On This Page

Home / Lake/Storage Locations (Bring Your Own Storage)

Storage Locations (Bring Your Own Storage)

Create Datasets on storage that you directly own, achieving compliance while taking advantage of streamlined management in Cribl Lake.


You can set an Amazon S3 bucket as the Storage Location for a Cribl Lake Dataset. This enables you to maintain direct ownership of your data for regional or other compliance purposes, while taking advantage of Cribl’s streamlined provisioning, retention policies, access control, and analytics.

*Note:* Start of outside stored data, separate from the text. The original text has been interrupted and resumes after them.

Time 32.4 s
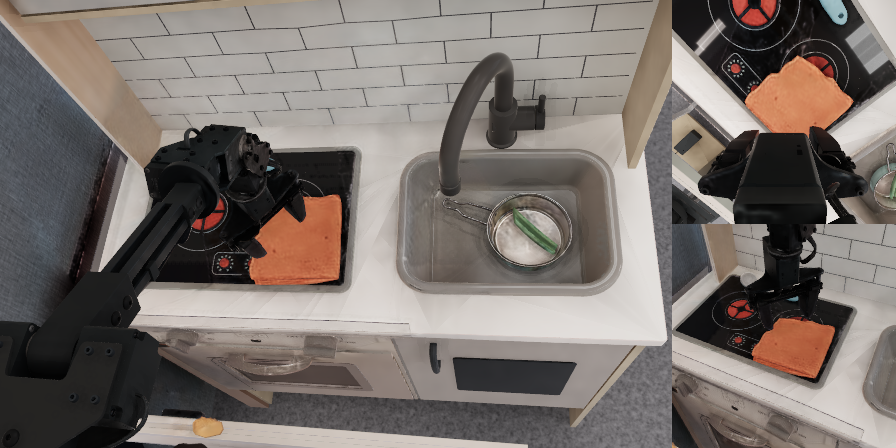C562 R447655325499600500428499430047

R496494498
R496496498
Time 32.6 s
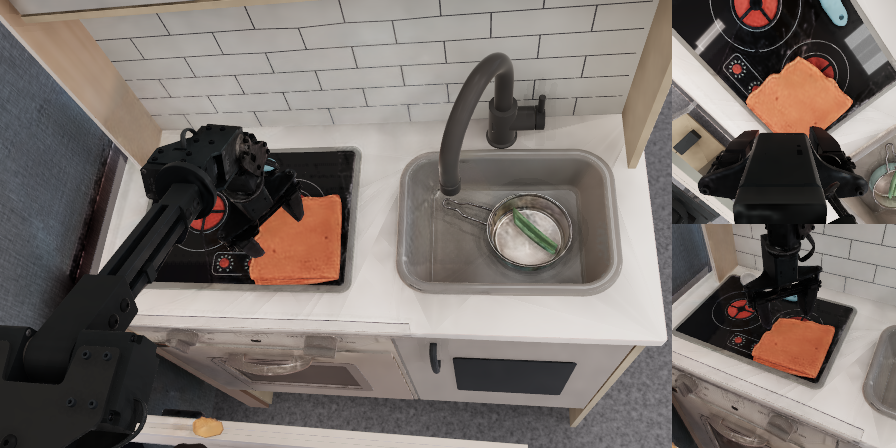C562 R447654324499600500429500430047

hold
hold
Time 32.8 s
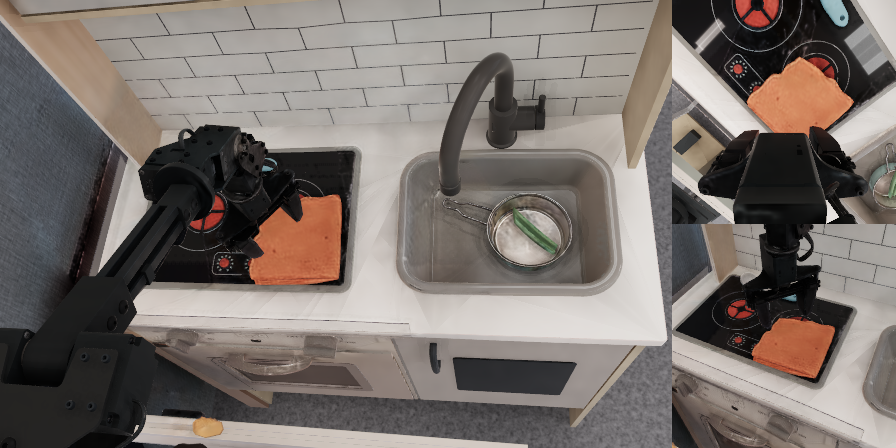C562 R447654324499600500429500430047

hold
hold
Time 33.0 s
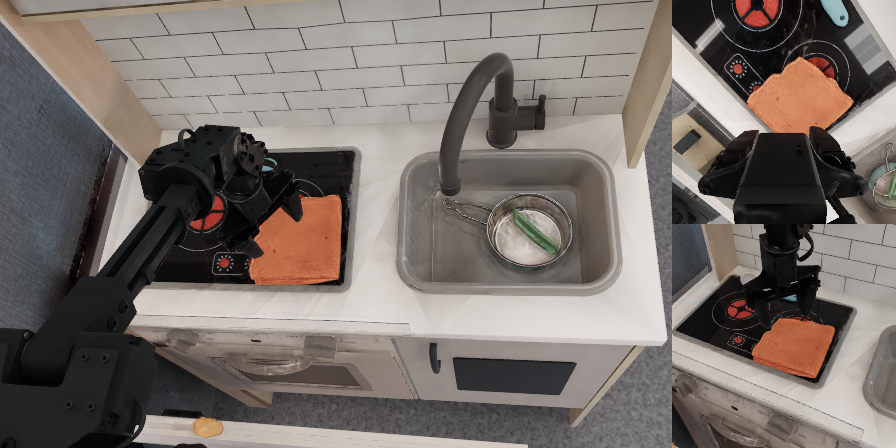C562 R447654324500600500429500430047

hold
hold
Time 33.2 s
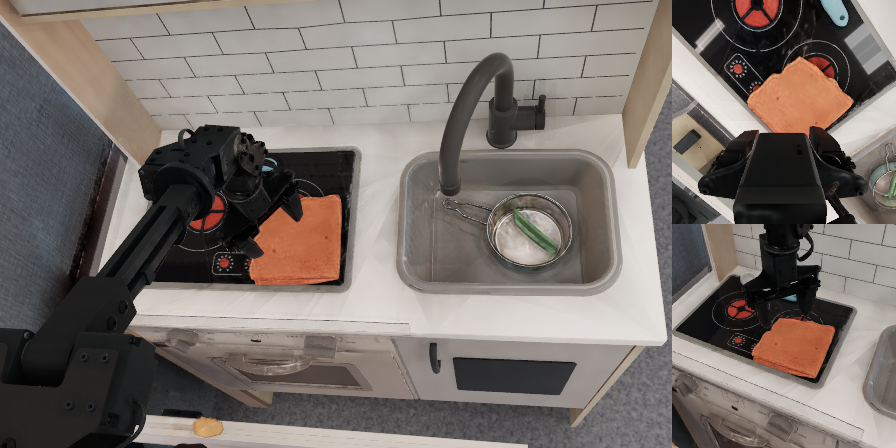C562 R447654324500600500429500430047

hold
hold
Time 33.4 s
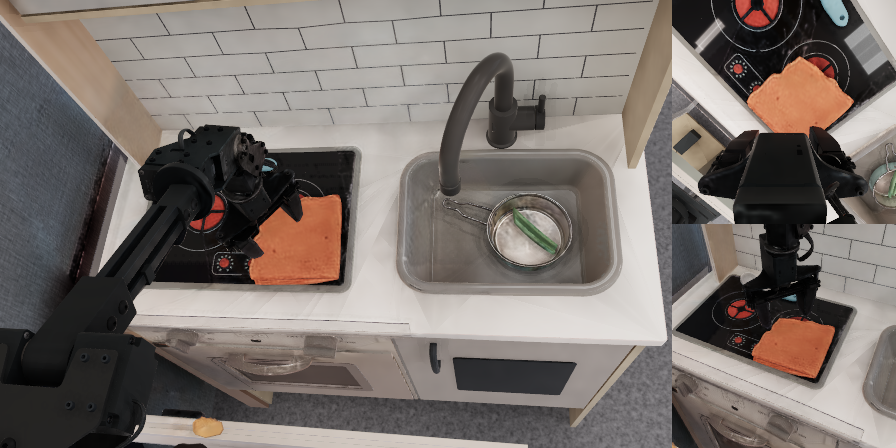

You’ll see this option also referred to as “bring your own storage (BYOS).” Storage Locations are available on an Enterprise plan – for details, see Cribl Pricing. See also Limitations on Storage Locations later in this topic.

Configure a Storage Location

If you follow the recommended path in this section, Cribl Lake will simplify creating a new bucket on Amazon S3. After you configure initial settings in the Lake UI, Cribl will provide a ready-made CloudFormation template that you can download, then launch in the AWS CloudFormation console to create your infrastructure-as-code.

If you prefer to configure the bucket yourself on S3, see Setting Up a Dedicated Bucket Outside Cribl Lake later in this topic.

Each Storage Location maps to one bucket. So you’ll repeat this section’s configuration steps for each external bucket you want to create.

Configure Initial Settings

To get started, from the Cribl Lake sidebar, select Storage Locations. Then, on the resulting New Storage Location > Settings page:

  1. Enter a Storage Location name. This is arbitrary, and should be unique in your Cribl Lake instance.

  2. Optionally, enter a Description that helps other users understand the purpose of this Storage Location.

  3. Select a supported AWS Region in which to create the bucket.

  4. Enter a Bucket Name.

The Bucket Name is arbitrary, but must be unique on AWS. Cribl recommends giving your buckets a distinctive identifier. (For detailed naming recommendations, see General Purpose Bucket Naming Rules from AWS.)

  1. Enter an External ID, arbitrary, with no uniqueness requirement.

Cribl recommends using a random UUID here, to provide an extra layer of security. (For details, see How to Use External ID When Granting Access to Your AWS Resources from AWS.)

  1. Click Next to proceed to the Authentication page.
Screenshot of configured Settings page, the first step in configuring a new Storage Location in Cribl Lake.
New Storage Location > Authentication page

Configure Authentication and Infrastructure

From the New Storage Location > Authentication page in Cribl Lake, you create your Amazon S3 infrastructure, and you then authenticate Cribl Lake on this infra.

For details about required AWS permissions, see Authentication later in this topic.

  1. Select Download Template and save the resulting CloudFormation template locally.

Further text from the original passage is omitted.